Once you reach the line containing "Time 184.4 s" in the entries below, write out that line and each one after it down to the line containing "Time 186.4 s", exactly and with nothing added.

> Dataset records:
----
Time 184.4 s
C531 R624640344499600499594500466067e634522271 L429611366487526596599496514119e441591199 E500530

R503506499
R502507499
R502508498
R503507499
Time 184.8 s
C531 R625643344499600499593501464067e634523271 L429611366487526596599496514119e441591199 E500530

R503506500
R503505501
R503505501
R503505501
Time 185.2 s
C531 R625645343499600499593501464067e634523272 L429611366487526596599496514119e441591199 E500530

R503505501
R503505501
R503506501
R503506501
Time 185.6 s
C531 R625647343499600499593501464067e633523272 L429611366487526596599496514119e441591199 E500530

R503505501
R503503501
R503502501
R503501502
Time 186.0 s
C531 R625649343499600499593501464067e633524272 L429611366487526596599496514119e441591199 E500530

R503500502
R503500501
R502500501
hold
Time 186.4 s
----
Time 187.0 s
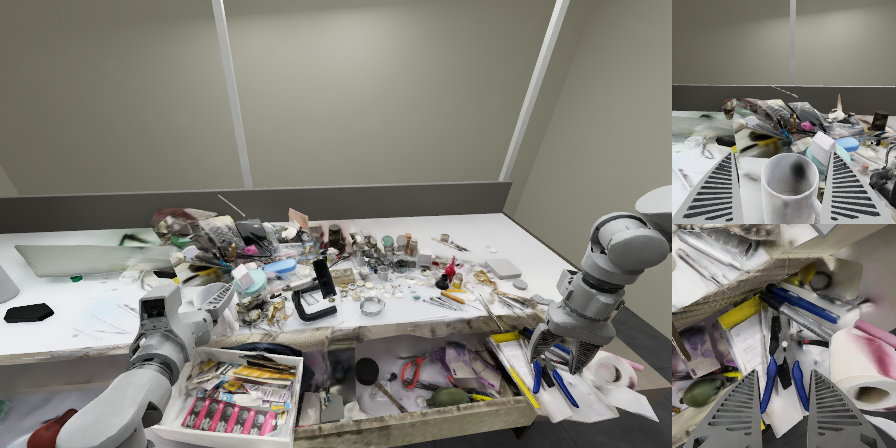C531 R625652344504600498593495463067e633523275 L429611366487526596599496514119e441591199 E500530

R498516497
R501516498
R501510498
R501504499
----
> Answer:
Time 184.4 s
C531 R624640344499600499594500466067e634522271 L429611366487526596599496514119e441591199 E500530

R503506499
R502507499
R502508498
R503507499
Time 184.8 s
C531 R625643344499600499593501464067e634523271 L429611366487526596599496514119e441591199 E500530

R503506500
R503505501
R503505501
R503505501
Time 185.2 s
C531 R625645343499600499593501464067e634523272 L429611366487526596599496514119e441591199 E500530

R503505501
R503505501
R503506501
R503506501
Time 185.6 s
C531 R625647343499600499593501464067e633523272 L429611366487526596599496514119e441591199 E500530

R503505501
R503503501
R503502501
R503501502
Time 186.0 s
C531 R625649343499600499593501464067e633524272 L429611366487526596599496514119e441591199 E500530

R503500502
R503500501
R502500501
hold
Time 186.4 s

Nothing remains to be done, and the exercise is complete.